George Mahon (7 July 1853 – 9 December 1908) was a founding father and former chairman of Everton Football Club.

George Mahon was born in Liverpool, Lancashire, England, on 7 July 1853. He was baptised at St. Anne Richmond Church of England Liverpool on 14 August 1853. His parents, Robert Mahon and Harriet Bates, were Irish. The Mahons came to Liverpool from Dublin, Ireland, where Robert and his father were shoemakers.

The family moved back to Dublin when George was about three years old and they lived in Ireland for nearly a decade. They lived in Wicklow Street then later in Pitt Street (now called Balfe Street). In 1858 Robert was elected to the Office of Beadle of St. Ann's Church, Dawson Street. His election was supported by his brother-in-law, Edward Bates, who was sexton of the church at the time. Robert's duties were to attend to the churchwardens, look after deserted children, provide coffins for the poor and other parochial business.

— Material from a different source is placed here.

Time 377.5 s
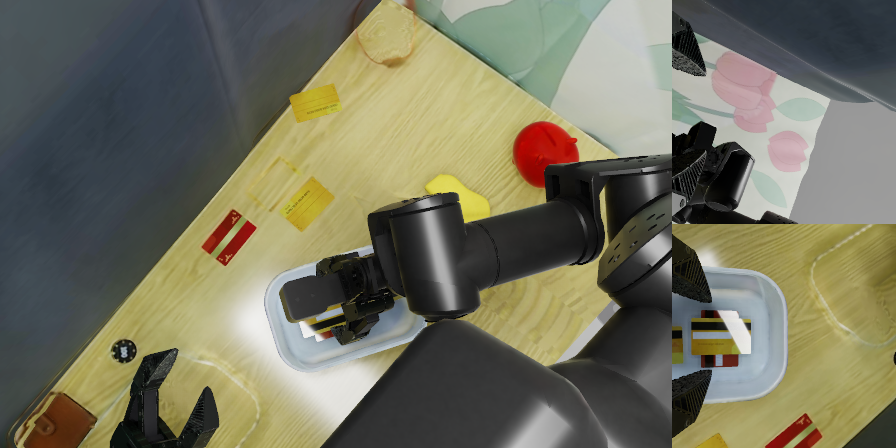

The Mahons returned to Liverpool in the mid 1860s and after initially working as a shoemaker, Robert got a job as a book keeper. His son George went into a similar profession and eventually became a senior partner in Roose, Mahon & Howorth, a leading accountancy firm. In 1875 George Mahon married Margaret Fyfe at St. Peter's Church, Sackville Street, Everton. The marriage record shows that at the time of his marriage George was working as a cashier and living at 108 Field Street in Everton.

Although the Mahon family had links to the established church, the family's burial practices and chapel attendance in Liverpool suggest that they were Nonconformists. By 1879 George Mahon was regularly attending the Great Homer Street Wesleyan Chapel in Everton where he provided musical accompaniment to the choir playing an American organ. Mahon delivered a lecture entitled "An Hour with Nature's Little Things" for the Anfield Wesleyan Literary Society in their chapel's lecture hall on 18 March 1887. The lecture was illustrated through the medium of a lantern microscope showing insects and pond life and was much appreciated by a large audience.